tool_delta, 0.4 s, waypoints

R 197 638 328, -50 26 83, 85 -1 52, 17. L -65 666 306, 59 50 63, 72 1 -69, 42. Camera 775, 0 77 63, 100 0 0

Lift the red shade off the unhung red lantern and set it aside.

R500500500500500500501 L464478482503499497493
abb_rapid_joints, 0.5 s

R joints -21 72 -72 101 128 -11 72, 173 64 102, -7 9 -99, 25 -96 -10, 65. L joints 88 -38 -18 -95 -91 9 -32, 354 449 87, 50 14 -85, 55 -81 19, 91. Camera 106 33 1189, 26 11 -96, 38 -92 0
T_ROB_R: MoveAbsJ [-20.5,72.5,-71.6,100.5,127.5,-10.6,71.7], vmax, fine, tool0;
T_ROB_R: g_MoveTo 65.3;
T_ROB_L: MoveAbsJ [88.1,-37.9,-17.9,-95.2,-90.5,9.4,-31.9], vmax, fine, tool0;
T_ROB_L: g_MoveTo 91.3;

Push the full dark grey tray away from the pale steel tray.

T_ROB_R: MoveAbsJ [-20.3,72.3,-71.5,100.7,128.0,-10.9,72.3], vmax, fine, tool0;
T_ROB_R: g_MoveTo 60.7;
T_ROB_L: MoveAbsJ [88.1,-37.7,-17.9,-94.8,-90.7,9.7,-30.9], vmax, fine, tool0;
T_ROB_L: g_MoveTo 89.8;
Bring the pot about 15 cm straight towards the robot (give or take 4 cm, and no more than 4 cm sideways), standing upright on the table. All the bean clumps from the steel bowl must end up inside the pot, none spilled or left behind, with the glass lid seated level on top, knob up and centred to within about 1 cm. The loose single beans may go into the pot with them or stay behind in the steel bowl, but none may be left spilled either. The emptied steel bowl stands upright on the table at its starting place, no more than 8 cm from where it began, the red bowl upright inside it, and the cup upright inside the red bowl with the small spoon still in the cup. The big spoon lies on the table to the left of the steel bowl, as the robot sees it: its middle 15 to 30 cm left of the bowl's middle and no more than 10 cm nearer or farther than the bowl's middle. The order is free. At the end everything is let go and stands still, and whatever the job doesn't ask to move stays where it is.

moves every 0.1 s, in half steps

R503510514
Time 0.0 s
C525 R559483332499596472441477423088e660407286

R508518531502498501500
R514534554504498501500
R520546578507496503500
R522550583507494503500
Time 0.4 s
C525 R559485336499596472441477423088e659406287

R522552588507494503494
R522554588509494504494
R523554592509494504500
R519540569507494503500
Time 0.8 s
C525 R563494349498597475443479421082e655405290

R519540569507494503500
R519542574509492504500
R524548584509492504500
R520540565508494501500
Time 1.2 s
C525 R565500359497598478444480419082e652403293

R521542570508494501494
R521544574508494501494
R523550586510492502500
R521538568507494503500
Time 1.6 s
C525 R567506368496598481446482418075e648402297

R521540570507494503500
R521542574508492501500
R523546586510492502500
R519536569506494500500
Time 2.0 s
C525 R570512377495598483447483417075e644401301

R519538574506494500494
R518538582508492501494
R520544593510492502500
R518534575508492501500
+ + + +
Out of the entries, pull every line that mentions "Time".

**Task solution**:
Time 0.0 s
Time 0.4 s
Time 0.8 s
Time 1.2 s
Time 1.6 s
Time 2.0 s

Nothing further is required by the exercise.